On July 24, 2013, the Company entered into a separation agreement (the Separation Agreement) with Andrew Hidalgo (Hidalgo), the Company’s former President, Chief Executive Officer and a member of the board of directors. Pursuant to the Separation Agreement, Hidalgo resigned effective at the close of business on July 30, 2013 (the Termination Date), as the President, Chief Executive Officer and a member of the board of directors of the Company and from all officer and director positions with all of the Company’s subsidiaries. As a result of the Separation Agreement, the Company recorded a one-time charge for severance expense of $1,474,277 for the six months ended October 31, 2013.
 
On September 19, 2013, the Company and Turquino, whose managing member is Hidalgo, entered into the Agreement to sell 100% of the shares of Pride to Turquino for $1,400,000 as more fully described in Note 11, “Discontinued Operations”. Until the date of closing of the Agreement the Company shall continue to pay Hidalgo his current base salary of $325,000 per year through the Company’s normal payroll process. At the closing date, the Company shall make the final Severance Payment, net of applicable taxes, and shall apply the net after tax Severance Payment as partial payment towards the purchase price for Pride. The cash difference between the after tax Severance Payment and the purchase price shall be paid to the Company at the closing date.
 
Sebastian Giordano Appointment
 
Effective August 1, 2013, Sebastian Giordano (Giordano), a member of the Company’s board of directors, was appointed as the Company’s Interim Chief Executive Officer.
 
Effective August 1, 2013, the Company entered into a letter agreement with Giordano (the Giordano Agreement) to serve as Interim Chief Executive Officer on a part-time basis until a permanent chief executive officer is appointed.
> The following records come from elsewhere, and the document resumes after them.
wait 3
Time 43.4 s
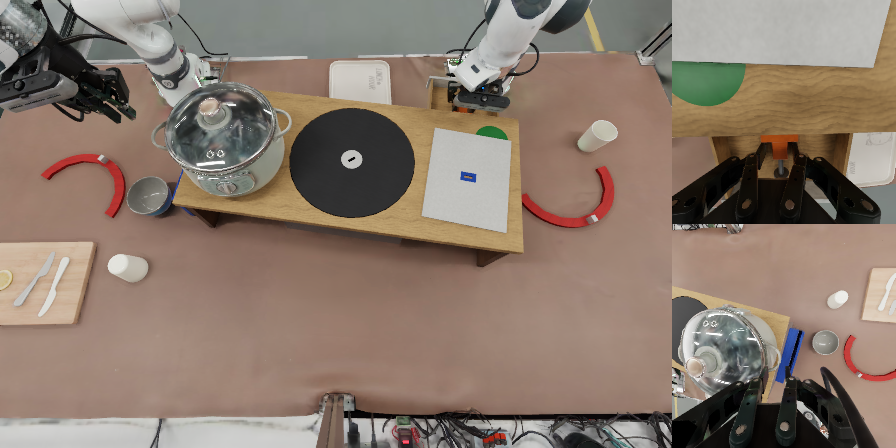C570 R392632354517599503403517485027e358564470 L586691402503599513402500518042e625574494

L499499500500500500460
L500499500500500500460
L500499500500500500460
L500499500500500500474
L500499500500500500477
The Giordano Agreement can be terminated by either party upon 30 days prior notice. Pursuant to the Giordano Agreement, Giordano shall receive a monthly consulting fee of $10,833. In addition, upon the Company approving a new stock incentive plan, Giordano shall receive a grant of 30,000 shares of the Company’s common stock and Giordano shall be entitled to receive a discretionary bonus upon successful achievement of a merger or acquisition of the Company by another entity. The Company will also reimburse Giordano for all reasonable expenses in connection with his services to the Company.